While the new disc contains the same combination of the personal and political that was evident in her work with Animal, it’s also very much her own as evidenced on songs like the moving “Two Girls Strong,” the antiwar anthem “Rise” and the deeply personal title track, a farewell to her former bandmate.
“I started making this record even before Animal and I had split up but knowing that we were going to, of course. And it was really like a letter to myself, in a way, while I was going through this huge transition. It was so hard to try and come together for that last album [Sour Juice and Rhyme] even though I think it was the best album that we had made.”

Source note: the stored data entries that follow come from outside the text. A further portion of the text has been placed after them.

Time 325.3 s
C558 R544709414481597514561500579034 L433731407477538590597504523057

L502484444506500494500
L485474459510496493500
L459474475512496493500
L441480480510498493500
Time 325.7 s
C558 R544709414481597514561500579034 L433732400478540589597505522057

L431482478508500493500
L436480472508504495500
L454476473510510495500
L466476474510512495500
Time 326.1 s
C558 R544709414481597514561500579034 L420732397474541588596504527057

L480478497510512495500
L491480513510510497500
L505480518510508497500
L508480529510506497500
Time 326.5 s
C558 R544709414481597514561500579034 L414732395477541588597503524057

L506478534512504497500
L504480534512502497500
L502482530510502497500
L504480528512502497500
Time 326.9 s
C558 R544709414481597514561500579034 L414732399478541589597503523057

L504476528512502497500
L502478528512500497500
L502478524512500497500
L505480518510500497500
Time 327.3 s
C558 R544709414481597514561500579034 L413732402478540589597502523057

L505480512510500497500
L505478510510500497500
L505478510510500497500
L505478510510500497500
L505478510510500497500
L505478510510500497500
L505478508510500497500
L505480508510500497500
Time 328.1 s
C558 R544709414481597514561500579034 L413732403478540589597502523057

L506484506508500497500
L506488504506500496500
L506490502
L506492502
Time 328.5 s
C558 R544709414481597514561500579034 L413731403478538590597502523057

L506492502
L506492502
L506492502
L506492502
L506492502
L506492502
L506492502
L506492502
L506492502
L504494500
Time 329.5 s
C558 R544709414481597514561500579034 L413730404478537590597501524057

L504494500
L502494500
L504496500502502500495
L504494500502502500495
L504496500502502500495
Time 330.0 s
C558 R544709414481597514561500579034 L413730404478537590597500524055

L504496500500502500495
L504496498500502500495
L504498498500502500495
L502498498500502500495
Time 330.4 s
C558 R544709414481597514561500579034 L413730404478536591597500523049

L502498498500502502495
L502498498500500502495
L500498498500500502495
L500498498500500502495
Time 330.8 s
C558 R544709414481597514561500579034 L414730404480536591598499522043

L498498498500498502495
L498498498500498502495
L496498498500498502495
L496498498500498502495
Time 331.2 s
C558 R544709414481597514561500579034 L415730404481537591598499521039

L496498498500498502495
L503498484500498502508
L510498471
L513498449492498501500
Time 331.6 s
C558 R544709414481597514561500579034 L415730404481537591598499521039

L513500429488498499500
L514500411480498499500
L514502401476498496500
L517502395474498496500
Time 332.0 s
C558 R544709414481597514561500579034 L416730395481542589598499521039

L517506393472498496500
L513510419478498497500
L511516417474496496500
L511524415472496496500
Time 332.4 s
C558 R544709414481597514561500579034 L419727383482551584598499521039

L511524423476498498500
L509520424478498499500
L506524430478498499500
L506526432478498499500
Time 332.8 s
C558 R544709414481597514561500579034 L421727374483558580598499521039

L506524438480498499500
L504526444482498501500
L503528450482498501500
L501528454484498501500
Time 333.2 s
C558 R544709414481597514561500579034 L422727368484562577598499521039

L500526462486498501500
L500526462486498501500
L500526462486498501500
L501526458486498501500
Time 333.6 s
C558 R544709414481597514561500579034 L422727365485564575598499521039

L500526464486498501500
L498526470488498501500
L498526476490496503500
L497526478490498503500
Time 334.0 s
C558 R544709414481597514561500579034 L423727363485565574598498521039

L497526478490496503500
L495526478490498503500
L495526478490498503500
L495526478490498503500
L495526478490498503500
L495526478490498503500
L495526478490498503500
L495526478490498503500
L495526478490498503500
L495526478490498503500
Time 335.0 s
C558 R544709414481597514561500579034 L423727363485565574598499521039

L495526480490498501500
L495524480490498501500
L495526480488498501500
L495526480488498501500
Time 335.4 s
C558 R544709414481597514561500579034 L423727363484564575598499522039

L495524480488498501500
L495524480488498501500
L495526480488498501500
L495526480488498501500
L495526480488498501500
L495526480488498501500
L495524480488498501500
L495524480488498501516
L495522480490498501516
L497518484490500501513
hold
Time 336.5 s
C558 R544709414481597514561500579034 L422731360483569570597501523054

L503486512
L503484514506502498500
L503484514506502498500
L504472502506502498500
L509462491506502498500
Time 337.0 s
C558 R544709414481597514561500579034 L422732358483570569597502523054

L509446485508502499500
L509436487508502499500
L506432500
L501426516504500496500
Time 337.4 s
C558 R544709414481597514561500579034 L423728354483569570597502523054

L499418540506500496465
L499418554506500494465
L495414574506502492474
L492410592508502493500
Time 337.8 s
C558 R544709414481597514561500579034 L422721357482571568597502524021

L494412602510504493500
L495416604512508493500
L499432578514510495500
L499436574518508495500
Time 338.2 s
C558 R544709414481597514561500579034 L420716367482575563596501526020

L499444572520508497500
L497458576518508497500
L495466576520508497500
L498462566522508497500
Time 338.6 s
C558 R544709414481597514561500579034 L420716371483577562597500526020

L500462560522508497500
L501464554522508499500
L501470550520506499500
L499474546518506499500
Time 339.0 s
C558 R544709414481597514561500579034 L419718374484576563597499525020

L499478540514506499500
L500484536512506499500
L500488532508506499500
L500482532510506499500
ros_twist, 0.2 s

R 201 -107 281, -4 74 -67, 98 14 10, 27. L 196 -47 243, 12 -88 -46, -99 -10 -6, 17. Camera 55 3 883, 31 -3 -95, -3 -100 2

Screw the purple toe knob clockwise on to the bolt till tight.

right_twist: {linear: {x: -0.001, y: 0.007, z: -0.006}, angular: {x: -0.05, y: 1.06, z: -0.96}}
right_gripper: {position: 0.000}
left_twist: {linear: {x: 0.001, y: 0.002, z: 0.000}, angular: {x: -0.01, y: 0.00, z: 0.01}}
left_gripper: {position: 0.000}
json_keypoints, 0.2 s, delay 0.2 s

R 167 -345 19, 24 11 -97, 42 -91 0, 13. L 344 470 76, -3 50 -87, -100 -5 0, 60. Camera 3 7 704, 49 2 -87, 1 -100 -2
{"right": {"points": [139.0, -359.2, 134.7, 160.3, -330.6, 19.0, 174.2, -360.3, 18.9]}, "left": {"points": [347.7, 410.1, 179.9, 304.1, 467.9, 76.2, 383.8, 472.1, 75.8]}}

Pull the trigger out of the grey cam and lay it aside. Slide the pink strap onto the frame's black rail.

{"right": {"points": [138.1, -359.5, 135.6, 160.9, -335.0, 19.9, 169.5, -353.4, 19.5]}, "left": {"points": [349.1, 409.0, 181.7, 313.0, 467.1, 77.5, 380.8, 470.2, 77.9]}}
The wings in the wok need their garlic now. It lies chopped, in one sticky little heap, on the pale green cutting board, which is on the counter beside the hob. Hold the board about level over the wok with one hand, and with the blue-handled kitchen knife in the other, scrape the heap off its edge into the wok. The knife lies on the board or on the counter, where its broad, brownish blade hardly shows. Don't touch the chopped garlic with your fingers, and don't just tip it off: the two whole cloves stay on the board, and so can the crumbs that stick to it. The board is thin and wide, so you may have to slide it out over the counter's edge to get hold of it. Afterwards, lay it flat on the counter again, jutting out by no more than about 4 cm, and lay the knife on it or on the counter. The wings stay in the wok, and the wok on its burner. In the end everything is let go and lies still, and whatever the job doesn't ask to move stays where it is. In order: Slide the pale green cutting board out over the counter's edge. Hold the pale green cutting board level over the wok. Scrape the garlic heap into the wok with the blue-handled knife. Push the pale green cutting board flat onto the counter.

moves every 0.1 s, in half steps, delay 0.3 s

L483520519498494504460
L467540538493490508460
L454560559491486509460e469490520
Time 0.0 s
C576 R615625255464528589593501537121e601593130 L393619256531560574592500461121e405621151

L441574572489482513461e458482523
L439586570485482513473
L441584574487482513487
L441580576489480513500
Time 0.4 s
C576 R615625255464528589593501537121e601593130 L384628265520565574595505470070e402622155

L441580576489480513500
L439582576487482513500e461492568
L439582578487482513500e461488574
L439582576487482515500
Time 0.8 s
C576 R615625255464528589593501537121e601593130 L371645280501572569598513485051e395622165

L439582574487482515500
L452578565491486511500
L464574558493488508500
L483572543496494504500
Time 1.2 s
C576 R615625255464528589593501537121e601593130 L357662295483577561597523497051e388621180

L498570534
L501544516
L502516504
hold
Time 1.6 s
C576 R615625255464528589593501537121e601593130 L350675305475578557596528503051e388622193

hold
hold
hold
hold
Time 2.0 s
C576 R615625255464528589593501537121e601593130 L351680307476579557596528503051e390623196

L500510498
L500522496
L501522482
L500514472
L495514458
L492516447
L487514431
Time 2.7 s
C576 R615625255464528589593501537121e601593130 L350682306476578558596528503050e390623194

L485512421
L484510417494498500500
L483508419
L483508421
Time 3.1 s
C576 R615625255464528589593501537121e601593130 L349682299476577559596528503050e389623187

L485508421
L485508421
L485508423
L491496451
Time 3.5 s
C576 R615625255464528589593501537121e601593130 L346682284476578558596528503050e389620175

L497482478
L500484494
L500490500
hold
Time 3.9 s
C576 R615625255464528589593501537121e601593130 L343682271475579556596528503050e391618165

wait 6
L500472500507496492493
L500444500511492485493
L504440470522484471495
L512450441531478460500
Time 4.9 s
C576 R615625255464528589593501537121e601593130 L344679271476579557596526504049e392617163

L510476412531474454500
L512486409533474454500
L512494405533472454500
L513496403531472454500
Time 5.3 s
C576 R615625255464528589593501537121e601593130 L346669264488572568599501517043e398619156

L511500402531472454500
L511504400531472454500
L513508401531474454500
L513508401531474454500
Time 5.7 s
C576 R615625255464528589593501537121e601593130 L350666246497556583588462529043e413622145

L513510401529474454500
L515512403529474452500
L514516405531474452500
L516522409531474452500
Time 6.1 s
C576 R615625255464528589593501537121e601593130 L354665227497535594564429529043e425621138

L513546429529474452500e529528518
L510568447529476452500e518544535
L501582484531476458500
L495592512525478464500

Bitch has been touring aggressively in support of Make This, including stints last year opening for the Indigo Girls and Melissa Ferrick. Her appearance this week at the Old Town School of Folk Music will mark her debut as a solo headliner in Chicago, although she insists her electrifying stage persona hasn’t mellowed a bit.
“I’m kind of known to be a wild stage performer. I’m definitely very improv-based. No two shows are the same kind of thing. You can expect some really well-orchestrated music. There’s a lot of laughter. There is also a very serious political message. I think we all have such creative sides of ourselves and such strong urges that I think our society really tries to dull us down from. I like to be a bit of a voice for that kind of wild energy. There is a lot of serenity within me and also my show, and I think a lot of it comes from us recognizing each other.”
But Bitch is no stranger to this particular venue. It was at the Old Town School of Folk Music where she learned to play the fiddle under the tutelage of Andrew Bird.
“We [were] also labelmates because [Bird is] on Righteous Babe Records and so [was] I. We high five when we see each other.”
Her concert also will bring her back to the town where she studied acting at DePaul, hung out in Boystown and and met Animal. It’s also a place the New York resident still calls a home.
“I feel like I had a bit more of a family feeling [in Chicago]. It could’ve been that I was younger and in college, where you have that built-in system. Touring so much, it’s hard to have that consistent feeling of being somewhere all the time. I love the gay boys out there. We Midwesterners are very nice people.”
Bitch and the Exciting Conclusion play the Old Town School of Folk Music Friday 23.